Today, rape is not so common and anyway, better medicines for venereal infections have been long developed. However, the frequency of ‘contact missions’ to befriend the Jarawas only increased after Independence. So did the frequency of Jarawa raids of the orchards owned by settlers who encroached upon their forests. Between 1998 and 2004, when the Jarawa youth suddenly decided to reach out to the world outside, interaction with non-tribal settlers became routine. They learnt to barter or sell honey, etc for alcohol and tobacco. During this time, all government hospitals bordering the tribal reserve opened special Jarawa wards.
Evidently, the Jarawas have been in regular touch with the local settlers at least for one-and-a-half decades. Moreover, contraction of diseases does not require handing out edible stuff by tourists (anyway, most sarkari ‘contact missions’ did that). Once the Andaman Trunk Road was in place and traffic became regular through the Jarawa reserve, nothing stopped the tribals to scavenge on leftovers discarded from passing vehicles.
Of course, interaction with outsiders has not been beneficial to the Jarawas. More than growing a taste for biscuits, they have taken to chewing tobacco and drinking. After romanticising for years over ‘mainstreaming’ them, the administration was at a loss when the Jarawa youth decided to mingle with local settlers. Thankfully, the ancient tribe has retreated inside their forest once again since 2004. But the new addicts still depend on the outside world for their fix. But as long as the highway keeps bringing the increasingly-less-alien world deep inside their shrinking sanctuary, they are free to choose how to engage with outsiders however outrageous it might seem to us.

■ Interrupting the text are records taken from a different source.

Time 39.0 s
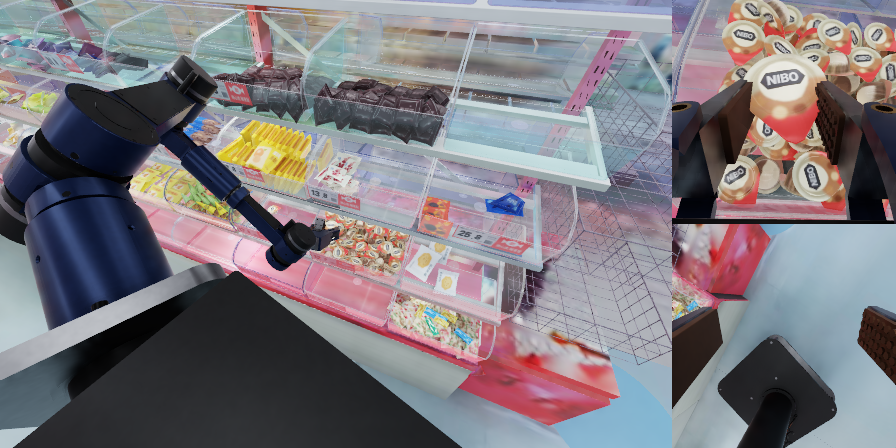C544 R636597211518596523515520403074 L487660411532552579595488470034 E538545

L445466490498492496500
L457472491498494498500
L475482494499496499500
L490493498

It speaks a lot for our civilised benevolence that the Jarawas are slowly but steadily going the ways of their ancient almost-extinct neighbours—the Great Andamanese and the Onge. The Sentinelis are the only exception thanks to the impregnable coral reefs that make landing in their little island (where they are confined) treacherous for most months and the tribe’s unwavering hostile refusal to sustained overtures of ‘contact’. They survived the 2005 tsunami on their own even though their little island was tilted by the onslaught.
Unfortunately, the mainstream has lost the opportunity to learn from the traditional wisdom of the ancient, their knowledge of the archipelago’s medicinal treasures, or nature’s apparently mysterious ways that helped the tribes survive in one of the world’s most hostile places for over 30,000 years. Instead, the sole inhabitants of the archipelago about 200 years back have been reduced to less than 0.1 per cent of the present population by rapid extermination and influx of outsiders. Even a decade after a Supreme Court order to shut down the Anadaman Trunk Road to safeguard whatever remains of the Jarawas, the highway is still operational as a lifeline to the mainstream ferrying disease, addiction, and hypocrisy.
Frankly, the only outrageous, even vulgar, element in the present controversy is our callous enthusiasm in upsetting a perfect isolated order by criminal intrusion and then pretending to be righteous about restoring it.